Всегда спокойный, Максим и на это раз не поддался всеобщему анархическому настрою мужиков. Посмотрев на окружающих, он разумно осадил горячие головы:
– Что, хотите прямо сейчас идти?
– Да, надо сейчас и шагать, пока не стемнело.
– В таком случае я с вами не пойду! – снимая с плеч худую одежду, проговорил он.
– Пошто так? Почему не пойдешь? Струсил?!
– Нет, не струсил. А только свою голову под слепую пулю подставлять не хочу. Сами рассудите: когда у мужика самый сладкий сон?
– Дык… ночью. Под утро.
– А вечером как?
– А вечером… кто ж сразу спать-то ложится? Надо хорошо ужин отвести… за разговорами посидеть… ну и… с бабой помиловаться! – высказал свое мнение Егор Зырянов.
Все дружно засмеялись, но Максим остановил радостный порыв.
– И что, вы думаете, заставские сейчас храпят в подушки? Лежат себе, пузом кверху или спирт пьют? Нет, братцы мои! Не то сейчас на заставе происходит. Который день обоз с продуктами не идет? Седьмые сутки? Так вот о чем я кумекаю: там, на заставе, что-то случилось. Может, прибыл кто. Или перемена караула. К тому же двое охранников… потерялись с собаками. А это дело не шуточное. Может, они их уже ищут и приготовили нам какую-то игру. Они не дураки, знают, что мы здесь тоже недовольные, можем за колья схватиться. Вдруг они тоже навстречу нам караул выставили, ждут, когда мы с острова ночью выйдем! Может быть такое?

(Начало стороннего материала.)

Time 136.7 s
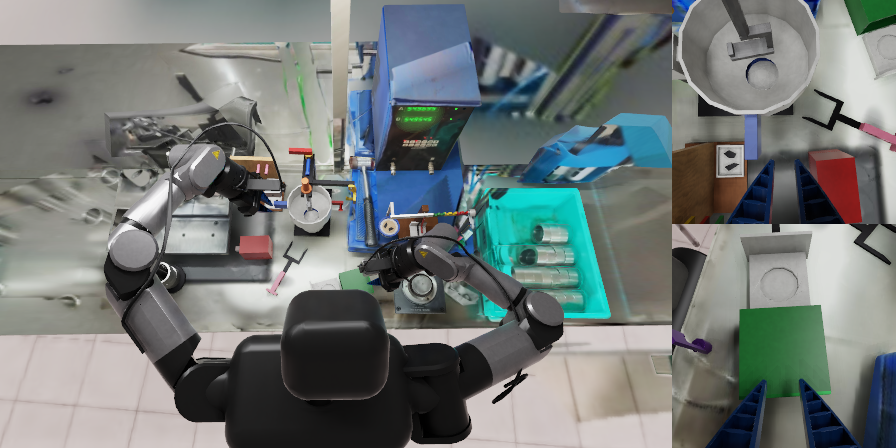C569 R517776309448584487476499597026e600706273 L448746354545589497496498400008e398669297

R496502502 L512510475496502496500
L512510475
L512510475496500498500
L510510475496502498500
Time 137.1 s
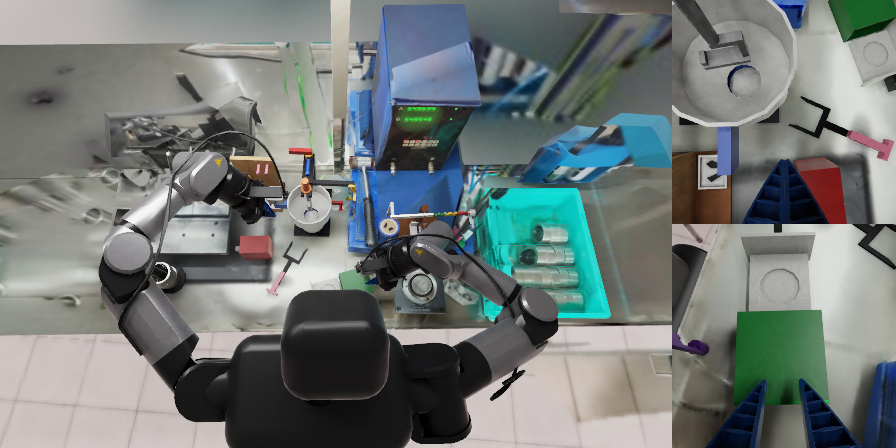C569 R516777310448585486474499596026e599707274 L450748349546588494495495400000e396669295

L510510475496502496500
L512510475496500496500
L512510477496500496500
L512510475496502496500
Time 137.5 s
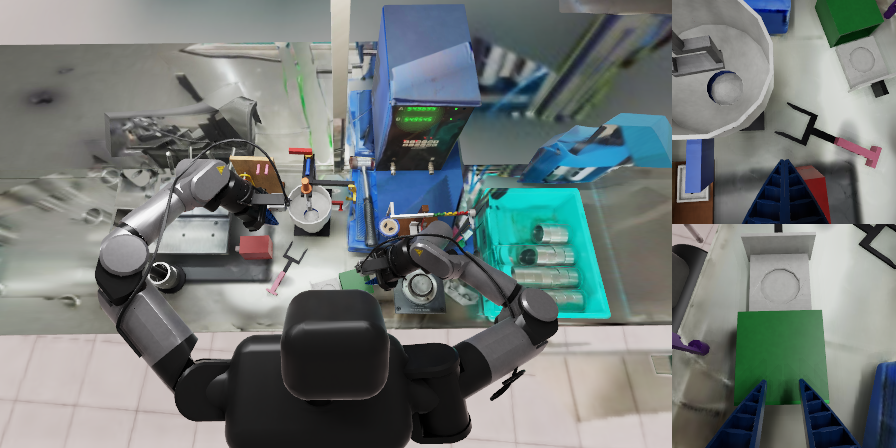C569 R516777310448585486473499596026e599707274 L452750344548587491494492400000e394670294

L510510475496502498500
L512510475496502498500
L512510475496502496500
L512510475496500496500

– Да ну… Что ж они? Коли бы хотели, сразу, с лета дозор сделали. Зачем им это? Вряд ли… – полетели голоса со всех сторон. – Они на вышках-то в тулупах спят, а за полночь и вовсе в караулку перебираются: холодно!

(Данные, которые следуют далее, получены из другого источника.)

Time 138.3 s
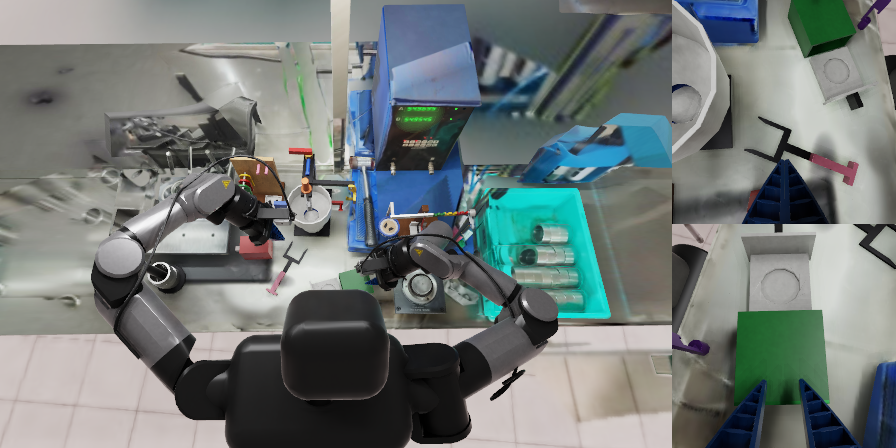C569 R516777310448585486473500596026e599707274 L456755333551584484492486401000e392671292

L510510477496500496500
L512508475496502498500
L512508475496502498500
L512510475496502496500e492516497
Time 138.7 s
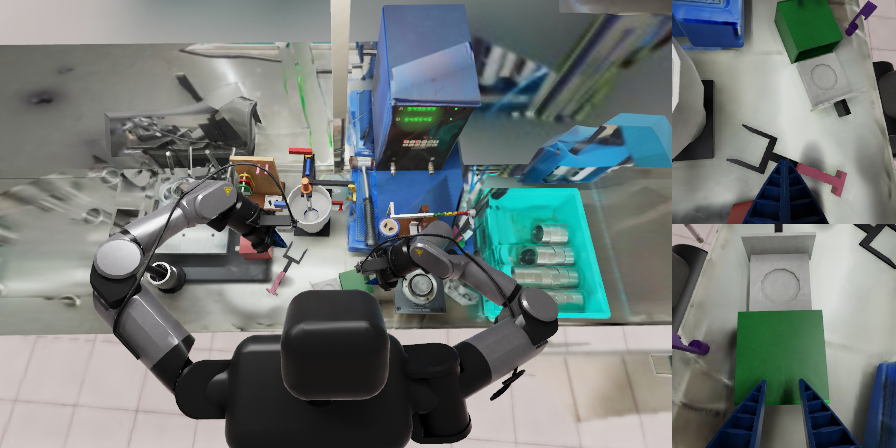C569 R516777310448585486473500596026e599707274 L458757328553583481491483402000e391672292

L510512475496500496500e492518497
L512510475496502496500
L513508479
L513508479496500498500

– Все это так. А вдруг что изменилось? – предупреждая, тревожится Максим.
– Что тогда предлагаешь делать?
– Предлагаю сегодняшнее наступление отложить еще на один день! Завтра заставские прибудут обязательно, тогда и начнем. А нет – к вечеру двух мальцов отправим к заставе якобы с просьбой о помощи, а на самом деле изучить обстановку.
– А как же договор? Мы ить вчерась договаривались сегодня выступать! Еще день ждать? Жрать нечего! Надо седня идти! – растеклась по избе возмущенная волна голосов, а последняя реплика оказалась самой весомой: – Может, ты, начальник, трусишь и нас тормозишь?

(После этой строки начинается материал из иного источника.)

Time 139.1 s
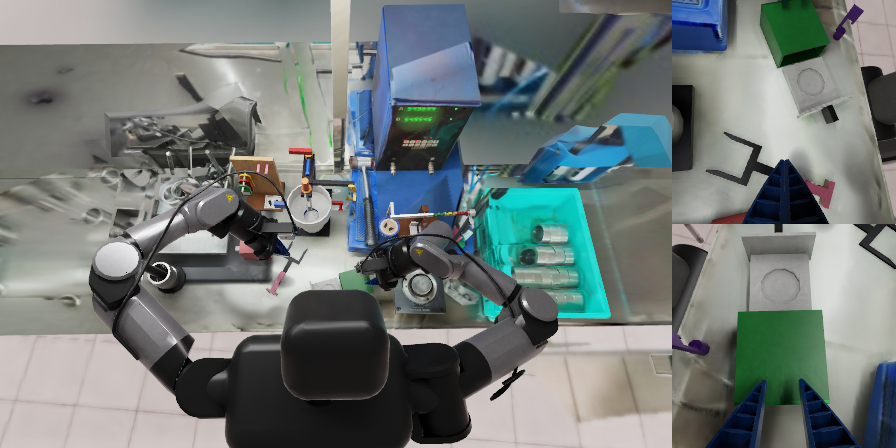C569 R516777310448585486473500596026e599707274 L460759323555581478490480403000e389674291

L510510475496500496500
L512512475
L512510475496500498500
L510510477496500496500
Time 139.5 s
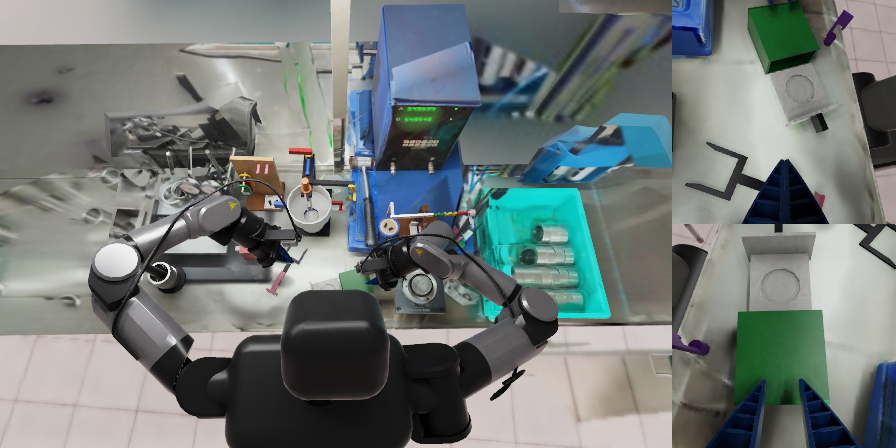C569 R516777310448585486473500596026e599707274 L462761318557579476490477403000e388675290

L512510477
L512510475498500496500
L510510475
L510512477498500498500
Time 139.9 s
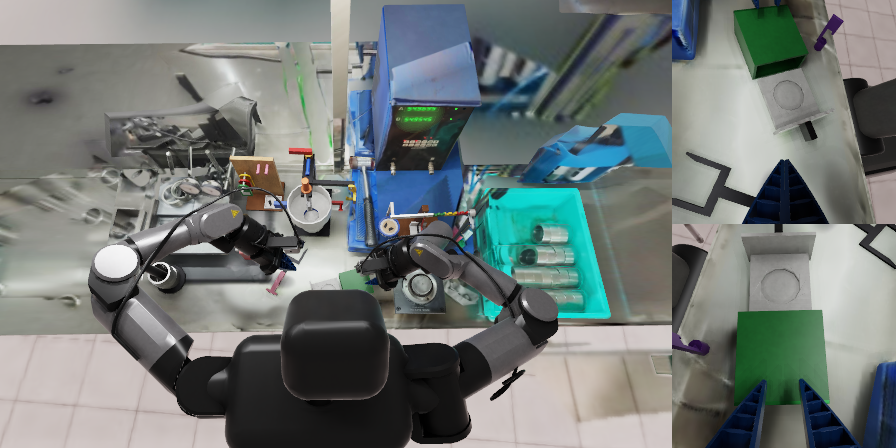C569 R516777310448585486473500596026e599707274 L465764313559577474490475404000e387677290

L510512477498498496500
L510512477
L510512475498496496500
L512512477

– Я? – удивился Максим. – Я не трушу… я предупреждаю, что может произойти непредвиденное.
– А если не трусишь, что тогда останавливаешь?
– Ну… как хотите. Если выходить, то и я с вами пойду, – соглашаясь, махнул рукой он. – Но только одно прошу: давайте отложим захват за полночь. Главный расчет – внезапность!
– Вот ишшо! Счас пойдем! Скоко можно ждать? Да мы их на портянки порвем!.. – вновь полетели решительные голоса, однако мудрость победила горячую молодость.
– Максим правильно говорит! – глухо проговорил Егор Зырянов, а Тихон Булычев его поддержал: – Сейчас идти – гиблое дело. Пусть уснут.
– Верно! Под утро надо! – осадили молодых старшие. – Счас всем отдыхать, а как время за полночь перевалит – выступаем.